1. Characteristics of the three tools of monetary policy

1. The main advantage of rediscount business is that it helps the central bank to play the role of lender of last resort and can adjust the total amount and structure of money supply.

2. Open market operation has the following advantages: First, the central bank can operate in time, buy and sell valuable securities of any size, and accurately control the reserve currency and base currency of the banking system at a reasonable level. Second, the open market operation has no "notification effect" and will not cause misunderstanding and confusion.

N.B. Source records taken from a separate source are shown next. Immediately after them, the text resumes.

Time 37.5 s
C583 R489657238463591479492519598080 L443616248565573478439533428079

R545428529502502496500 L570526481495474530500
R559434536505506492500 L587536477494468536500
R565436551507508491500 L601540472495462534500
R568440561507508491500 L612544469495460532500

Third, the open market operation in the middle of the bank does not determine the rate of return or the interest rate of other securities, so it will not directly affect the bank's income.

3. The disadvantages of the deposit reserve policy are: First, the effect is too great; Secondly, its policy effect is greatly influenced by the excess deposit reserve of commercial banks.

second, the role of the three major tools of monetary policy

statutory deposit reserve ratio: the central bank forces the deposits left by commercial banks not to lend. Raising or lowering the statutory reserve ratio will reduce or increase the loanable funds of banks, thus reducing or increasing the amount of money in the economy.

rediscount rate: the cost of borrowing from the central bank. If the rediscount rate is increased, the borrowing cost of commercial banks will increase, so they will increase their reserves to deal with emergencies such as customer withdrawals, so as to avoid borrowing from the central bank as much as possible. Increasing reserves means that the loanability of funds is reduced and the funds in the economy are reduced. So raising the rediscount rate will reduce the amount of money in the economy.

open market operation: first, the central bank sells its bonds to recover more economic funds; Second, the central bank printed money to buy bonds in the market, which increased the amount of money in the economy.